Ben Creo: Are recent decisions you’ve made as a CEO that you’re especially proud of?

Laura Yecies: I think our general strategy. We acquired another company to build out our solution, so I’m proud of that decision. I’m proud of the team I brought together. I’m proud of how we’ve built the product, the quality of our research.

Ben Creo: In five years, what’s your vision for Bone Health Technologies? And what might be some of the key indicators or metrics that say, yes, we’ve succeeded?

Laura Yecies: My vision is that we are impacting millions of patients. There’s clearly an enormous market, and so that’s my goal: To be improving bone health for millions of people – that we’re intervening early, that patients slow or delay or prevent bone loss. My goal is that women can expect their bone health to be treated and optimized. Half of all women now are fracturing due to osteoporosis. How can we cut that in half? We’re an aging society and other health conditions are also harming our bones, so it’s a growing problem. We want to reverse that and go in the other direction.

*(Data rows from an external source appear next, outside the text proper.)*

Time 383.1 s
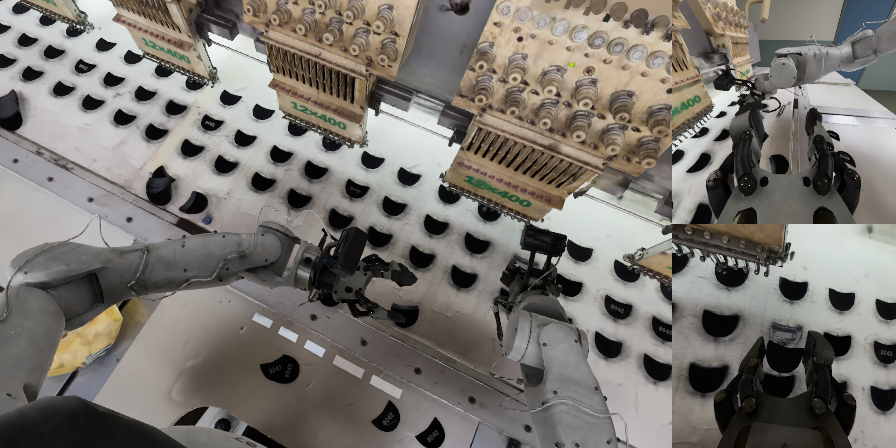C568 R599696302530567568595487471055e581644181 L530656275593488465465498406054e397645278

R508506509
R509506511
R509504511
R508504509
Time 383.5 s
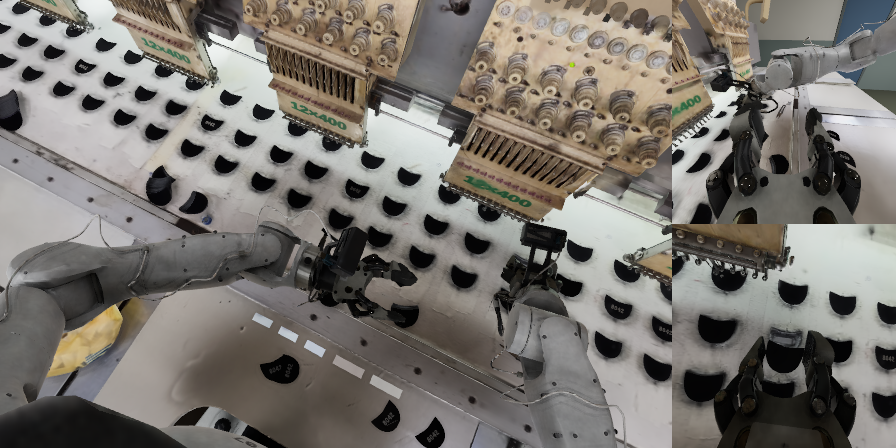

Now that people see that women do care about their bone health, maybe there’ll be additional solutions that are complementary.

Ben Creo: You’re a small firm in the healthcare space. If you could change one thing about how the U.S. healthcare system treats innovations from small firms, what would that be?

Laura Yecies: The whole process of getting reimbursement is expensive and difficult for startups to navigate. In the medical device field, there’s been a lot of research, especially out of Biodesign, showing that the process is much slower than for pharmaceuticals. And I don’t see any good reason for that. Devices can be economical, they can have tremendous health impact.

Ben Creo: Final question: What advice would you give to someone stepping into their first startup CEO role?

Laura Yecies: Put the right team in place and have the right skills around you. Do you need regulatory? Do you need clinical? Is it really a software play? As the CEO, you’ll have some skills, you won’t have all. Of course, you need to make sure that you have defined a problem that can drive funding, patient purchase, clinician purchase. And then, make sure you have the passion for what you’re going to do. Look at big recent healthcare exits, like Hinge, they’ve been at it for a while. You have to have that mindset. It’s not typically a quick hit. But hopefully, it’s something that you’re passionate about, and you’re working with a good team. After all, it’s the journey—life, liberty, and the happiness of pursuit.

Ben Creo: That’s great advice. Laura, thank you so much.